DEV Community

Cover image for Introduction to EC2 Auto Scaling

Posted on

Introduction to EC2 Auto Scaling


Picture source: AWS

This blog has been written for AWS UG Madurai - AWS Cloud Practitioner BOOT CAMP

Table of Contents

  1. Introduction
  2. What is EC2 Auto Scaling?
  3. EC2 Auto Scaling Lifecylce
  4. Types of Scaling
  5. Warm Pool
  6. Scaling Termination Policy
  7. Recommended Further Reading
  8. Referrals


AWS Auto Scaling monitors your applications and automatically adjusts capacity to maintain steady, predictable performance at the lowest possible cost. Using AWS Auto Scaling, it’s easy to setup application scaling for multiple resources across multiple services in minutes.


  • Setup Scaling quickly
  • Make SMART scaling decisions
  • Automatically maintain performance
  • Pay only for what you need

Veritcal vs Horizontal Scaling

  • Veritcal Scaling: Upgrading server hardware, For example, Changing Instance type from t2.medium (2 vCPU, 24GB Memory) to t2.2xlarge (8 vCPU, 32GB Memory)

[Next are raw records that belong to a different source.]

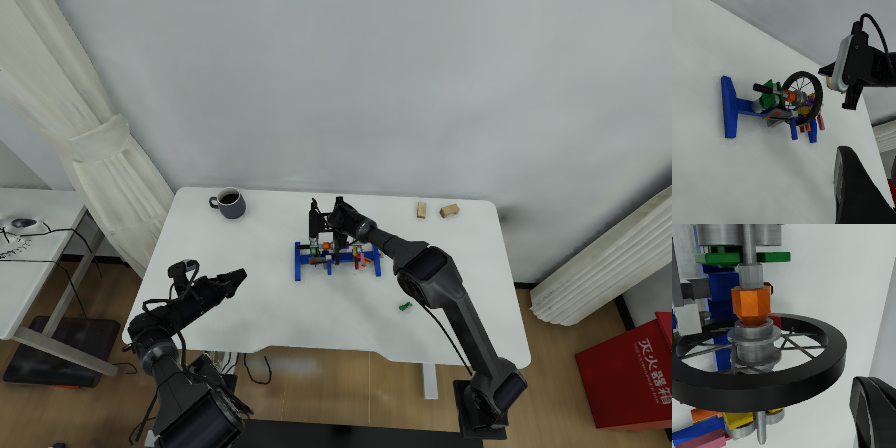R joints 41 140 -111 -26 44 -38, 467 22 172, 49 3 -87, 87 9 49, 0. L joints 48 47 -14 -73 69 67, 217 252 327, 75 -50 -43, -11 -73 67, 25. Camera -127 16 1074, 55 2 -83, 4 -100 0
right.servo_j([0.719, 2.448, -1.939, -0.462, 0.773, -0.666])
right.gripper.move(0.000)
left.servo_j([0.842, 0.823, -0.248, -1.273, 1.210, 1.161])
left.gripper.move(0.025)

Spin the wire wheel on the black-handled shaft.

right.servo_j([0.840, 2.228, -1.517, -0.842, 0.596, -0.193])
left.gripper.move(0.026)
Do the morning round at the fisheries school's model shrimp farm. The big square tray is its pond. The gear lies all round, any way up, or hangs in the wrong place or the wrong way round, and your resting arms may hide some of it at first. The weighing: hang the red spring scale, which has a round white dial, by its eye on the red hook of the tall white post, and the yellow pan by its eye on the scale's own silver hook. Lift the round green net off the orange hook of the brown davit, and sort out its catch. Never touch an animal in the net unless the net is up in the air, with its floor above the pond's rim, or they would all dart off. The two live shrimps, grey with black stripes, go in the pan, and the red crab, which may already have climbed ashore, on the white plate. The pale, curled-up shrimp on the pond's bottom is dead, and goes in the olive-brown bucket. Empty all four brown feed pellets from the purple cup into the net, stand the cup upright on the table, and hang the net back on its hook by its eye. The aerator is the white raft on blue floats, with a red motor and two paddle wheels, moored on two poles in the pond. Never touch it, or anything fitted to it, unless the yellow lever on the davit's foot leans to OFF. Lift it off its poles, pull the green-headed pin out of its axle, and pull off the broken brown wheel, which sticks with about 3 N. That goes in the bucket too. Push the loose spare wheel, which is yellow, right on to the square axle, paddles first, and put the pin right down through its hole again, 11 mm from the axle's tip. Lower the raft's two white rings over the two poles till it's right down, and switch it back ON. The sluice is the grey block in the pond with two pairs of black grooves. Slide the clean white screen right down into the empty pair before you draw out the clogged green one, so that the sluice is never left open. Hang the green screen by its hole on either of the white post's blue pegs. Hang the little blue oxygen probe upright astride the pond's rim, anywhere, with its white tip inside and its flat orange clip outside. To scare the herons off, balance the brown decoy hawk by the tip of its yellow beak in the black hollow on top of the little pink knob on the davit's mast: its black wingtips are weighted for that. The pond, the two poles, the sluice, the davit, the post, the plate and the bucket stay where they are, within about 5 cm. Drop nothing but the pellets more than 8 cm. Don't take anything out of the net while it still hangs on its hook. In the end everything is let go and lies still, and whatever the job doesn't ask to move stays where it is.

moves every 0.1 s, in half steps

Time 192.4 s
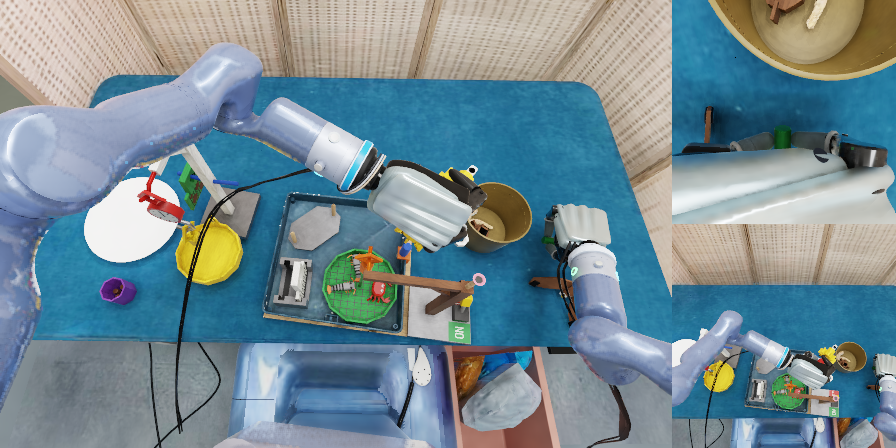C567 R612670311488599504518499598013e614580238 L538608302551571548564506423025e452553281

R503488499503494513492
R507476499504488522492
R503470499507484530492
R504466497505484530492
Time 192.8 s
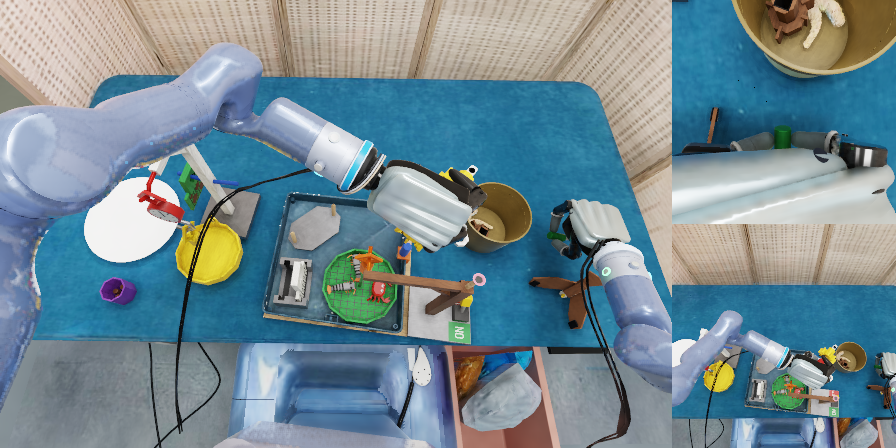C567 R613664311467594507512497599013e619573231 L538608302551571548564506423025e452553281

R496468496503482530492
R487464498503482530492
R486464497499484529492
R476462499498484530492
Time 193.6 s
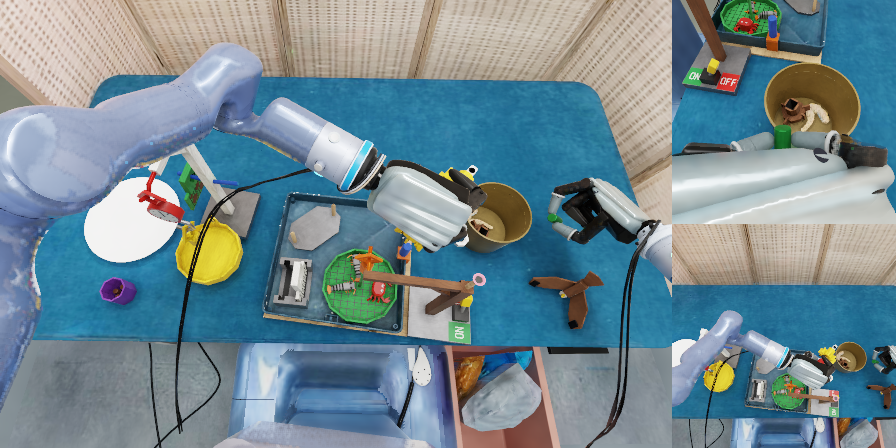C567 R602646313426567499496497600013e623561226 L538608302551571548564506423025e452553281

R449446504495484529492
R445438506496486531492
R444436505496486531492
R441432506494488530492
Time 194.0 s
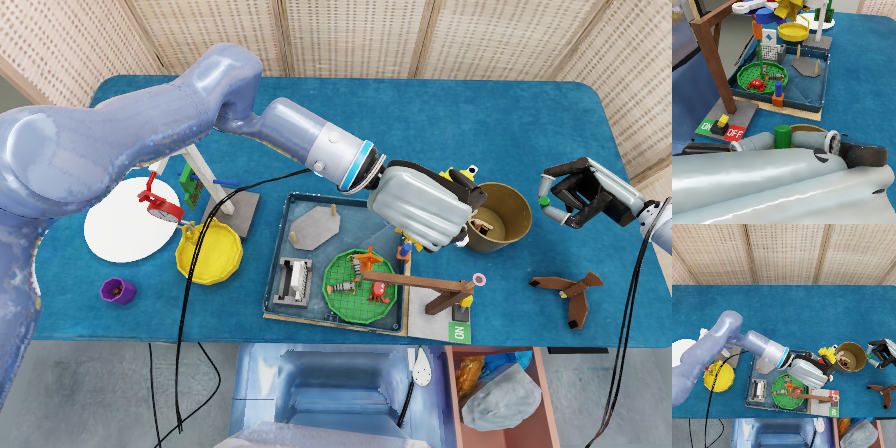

Use-Case: A data-processing job may require more vCPU and memory in order to complete in a shorter period of time.


  • An Instance restart is required.
  • You could only be able to vertically scale to the maximum limit of instance availability, For example, m6a.48xlarge (192 vCPU, 192 Memory).
  • Horizontal Scaling: Add more instances to the existing instances

Types of Scaling

What is EC2 Auto Scaling?

Amazon EC2 Auto Scaling helps to maintain the number of instances in each Auto Scaling Group.

For example, If we define minimum size of one instance, a desired capacity of two instances, and a maximum size of four instances.
The Auto Scaling policies will maintain the number of instances within the minimum and maximum number of instances. By default, the desired number of instances will always be available, which is two in this scenario.


Picture source: AWS

EC2 Auto Scaling Lifecylce

The following illustration shows the lifecycle of an Auto Scaling instance


Picture source: AWS

Types of Scaling

  • Manual Scaling: Change the size of Auto Scaling Group manually by updating the desired capacity.
  • Predictive Scaling: To increase the number of EC2 instances in your Auto Scaling group in advance of daily and weekly patterns in traffic flows.
  • Scheduled Scaling: To set up your own scaling schedule according to predictable load changes. For example, let's say every week on Wednesday, the traffic to the application increases and decreases on Friday.
  • Dynamic Scaling:

    • Simple Scaling: We choose scaling metrics and threshold values for the CloudWatch alarms that invoke the scaling process.
    • Step Scaling: We specify one or more step adjustments that automatically scale the number of instances dynamically based on the size of the alarm breach. Each step adjustment specifies the following:

      • A lower bound for the metric value
      • An upper bound for the metric value
      • The amount by which to scale, based on the scaling adjustment type

      For example:

      Step 1: Add 1 instance if CPU utilization is over 40%.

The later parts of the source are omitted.